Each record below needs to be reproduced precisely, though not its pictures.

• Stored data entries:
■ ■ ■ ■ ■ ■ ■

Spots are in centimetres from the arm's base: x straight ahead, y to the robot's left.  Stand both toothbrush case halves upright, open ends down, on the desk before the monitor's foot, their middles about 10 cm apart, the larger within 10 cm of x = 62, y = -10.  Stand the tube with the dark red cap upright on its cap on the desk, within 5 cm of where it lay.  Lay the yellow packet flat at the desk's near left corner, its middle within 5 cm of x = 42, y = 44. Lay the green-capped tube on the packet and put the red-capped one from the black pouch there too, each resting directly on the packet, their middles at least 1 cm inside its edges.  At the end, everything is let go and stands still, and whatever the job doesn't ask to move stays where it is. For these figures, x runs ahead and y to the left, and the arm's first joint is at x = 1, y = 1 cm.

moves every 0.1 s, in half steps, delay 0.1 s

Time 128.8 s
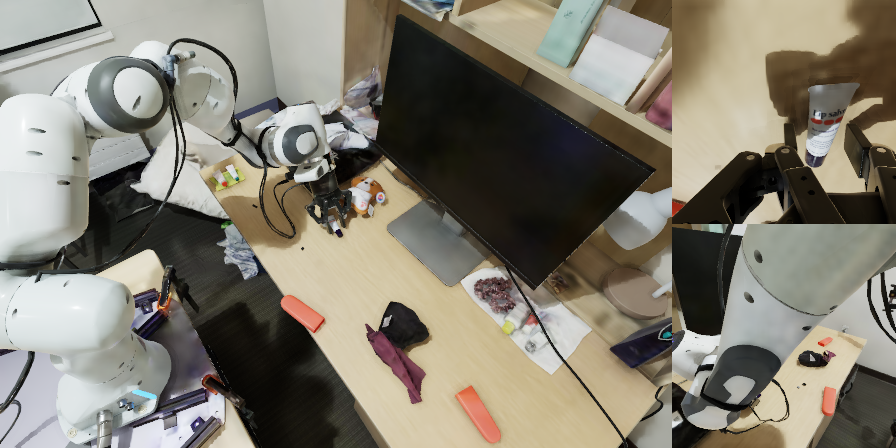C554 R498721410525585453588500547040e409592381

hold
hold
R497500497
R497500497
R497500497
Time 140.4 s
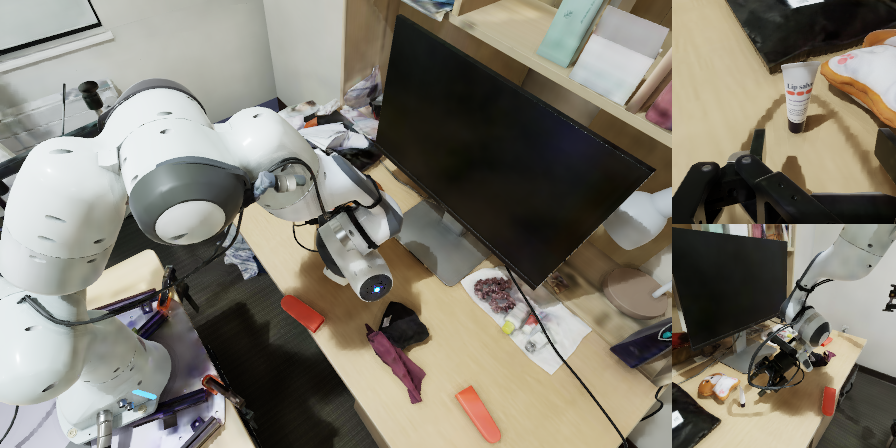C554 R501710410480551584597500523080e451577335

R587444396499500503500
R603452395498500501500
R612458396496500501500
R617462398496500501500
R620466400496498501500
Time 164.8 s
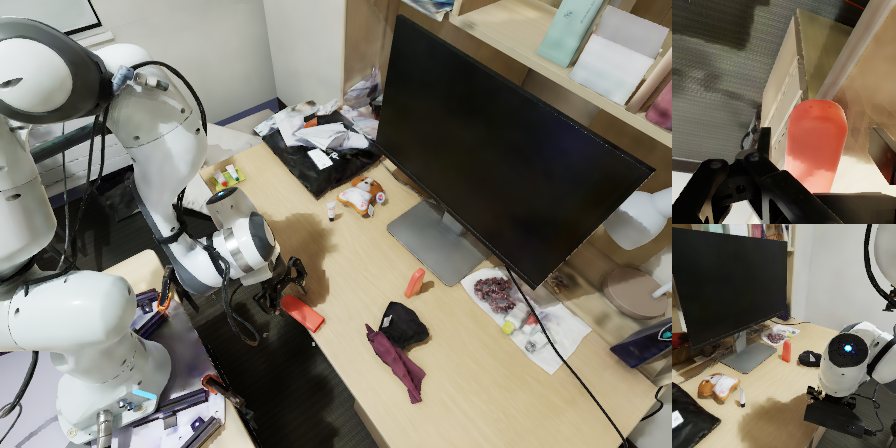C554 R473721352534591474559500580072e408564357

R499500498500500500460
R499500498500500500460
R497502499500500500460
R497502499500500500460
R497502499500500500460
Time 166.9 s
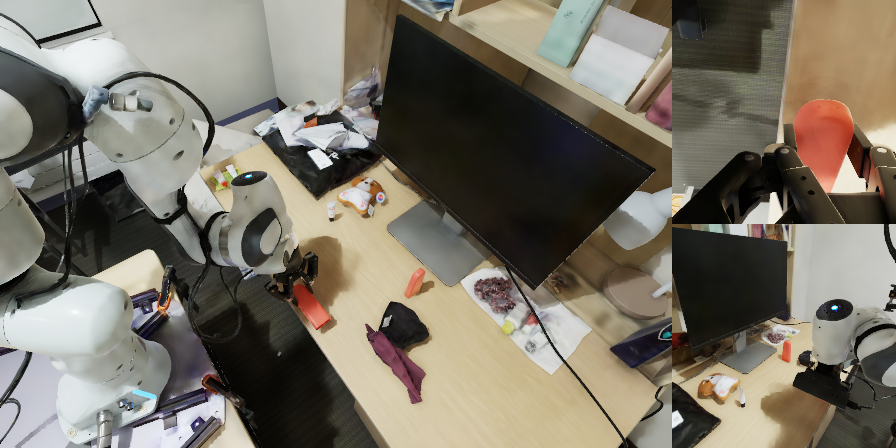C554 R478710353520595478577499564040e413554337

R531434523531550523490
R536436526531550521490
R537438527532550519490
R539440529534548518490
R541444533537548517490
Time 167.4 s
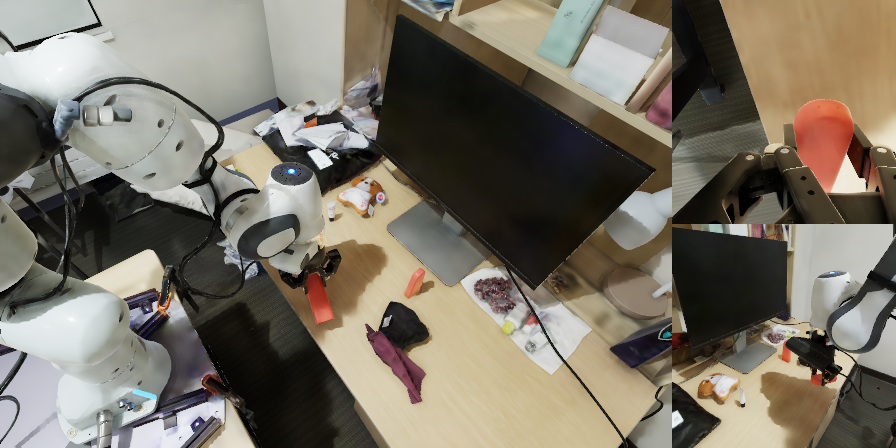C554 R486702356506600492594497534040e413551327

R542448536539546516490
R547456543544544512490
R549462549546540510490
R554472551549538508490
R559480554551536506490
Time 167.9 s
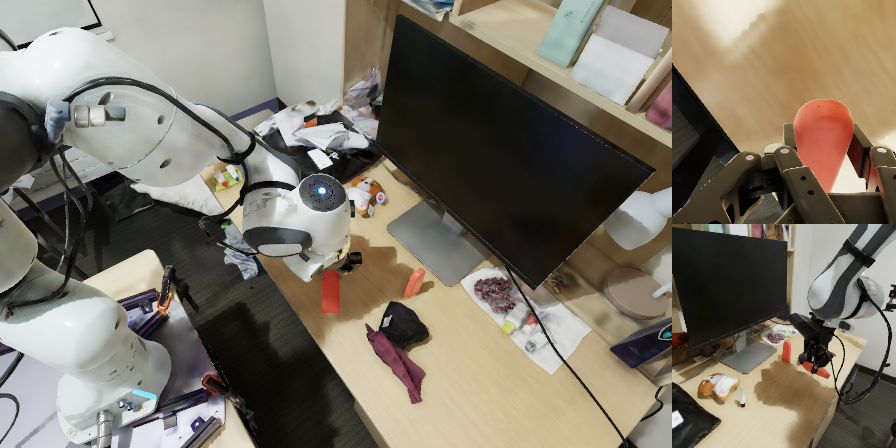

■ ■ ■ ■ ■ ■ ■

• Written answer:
Spots are in centimetres from the arm's base: x straight ahead, y to the robot's left.  Stand both toothbrush case halves upright, open ends down, on the desk before the monitor's foot, their middles about 10 cm apart, the larger within 10 cm of x = 62, y = -10.  Stand the tube with the dark red cap upright on its cap on the desk, within 5 cm of where it lay.  Lay the yellow packet flat at the desk's near left corner, its middle within 5 cm of x = 42, y = 44. Lay the green-capped tube on the packet and put the red-capped one from the black pouch there too, each resting directly on the packet, their middles at least 1 cm inside its edges.  At the end, everything is let go and stands still, and whatever the job doesn't ask to move stays where it is. For these figures, x runs ahead and y to the left, and the arm's first joint is at x = 1, y = 1 cm.

moves every 0.1 s, in half steps, delay 0.1 s

Time 128.8 s
C554 R498721410525585453588500547040e409592381

hold
hold
R497500497
R497500497
R497500497
Time 140.4 s
C554 R501710410480551584597500523080e451577335

R587444396499500503500
R603452395498500501500
R612458396496500501500
R617462398496500501500
R620466400496498501500
Time 164.8 s
C554 R473721352534591474559500580072e408564357

R499500498500500500460
R499500498500500500460
R497502499500500500460
R497502499500500500460
R497502499500500500460
Time 166.9 s
C554 R478710353520595478577499564040e413554337

R531434523531550523490
R536436526531550521490
R537438527532550519490
R539440529534548518490
R541444533537548517490
Time 167.4 s
C554 R486702356506600492594497534040e413551327

R542448536539546516490
R547456543544544512490
R549462549546540510490
R554472551549538508490
R559480554551536506490
Time 167.9 s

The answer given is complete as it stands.